This page captures areas where the Apache UIMA implementation is not in sync with the proposed UIMA specification being developed at OASIS. Note that the UIMA specification is still in the very early stages of development and may evolve.
Section number references refer to the UIMA Specification Proposal Whitepaper available at http://domino.research.ibm.com/library/cyberdig.nsf/papers/1898F3F640FEF47E8525723C00551250/$File/rc24122.pdf.
Note: Much of the content of this page is copied verbatim from the Whitepaper.
Type System Representation Language and CAS Terminology
(See Section 5.1.2)
Apache UIMA implemented its own type-system representation language prior to adopting Ecore as the UIMA specification. The original Apache UIMA type system representation uses some different terminology:
- Apache UIMA does not use the term "Class", instead using the term "Type" to refer to both primitive and nonprimitive types.
- The type of a feature is referred to in Apache UIMA as the feature's "range type".
- Apache UIMA uses the term "FeatureStructure" to refer to what this specification calls an "Object."
Also, Apache UIMA's original type-system representation language does not directly implement multi-valued features. Instead it has explicit array and list types.
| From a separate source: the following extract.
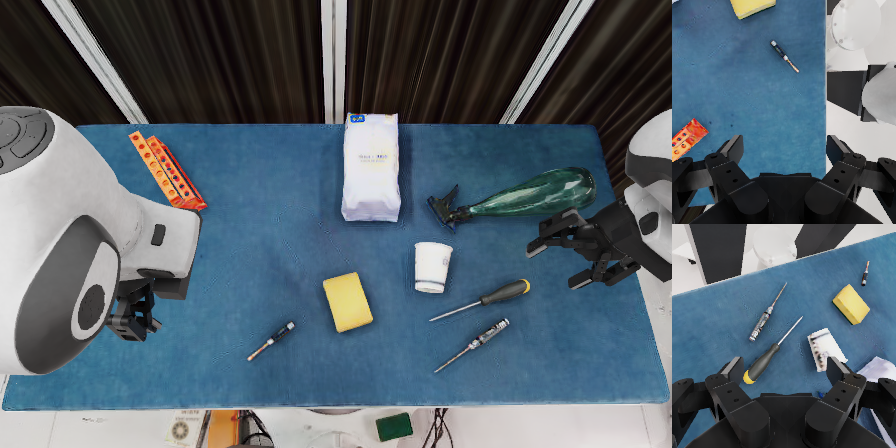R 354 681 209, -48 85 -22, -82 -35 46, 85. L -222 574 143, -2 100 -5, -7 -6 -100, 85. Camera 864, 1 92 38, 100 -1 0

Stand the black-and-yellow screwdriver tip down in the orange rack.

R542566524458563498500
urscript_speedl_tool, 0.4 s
The current version of Apache UIMA now supports the proposed UIMA standard type-system language (i.e., Ecore). We use an Ecore "Annotations" (arbitrary tags attached to Ecore model elements) to record Apache UIMA-specific information such as whether an array or list will be used to implement a multi-valued feature.
XMI Serialization of Arrays and Lists
(See Section 188.8.131.52)
As noted previously, Apache UIMA's original type-system representation language does not directly implement multi-valued features. Instead it has array and list types. For a feature whose range type is one of Apache UIMA's array or list types, it is usually appropriate to serialize this to XMI as a multi-valued feature. However, since arrays and lists are first-class objects in Apache UIMA, it is possible to have multiple references to the same array or list, which is not compatible with the multi-valued feature representation.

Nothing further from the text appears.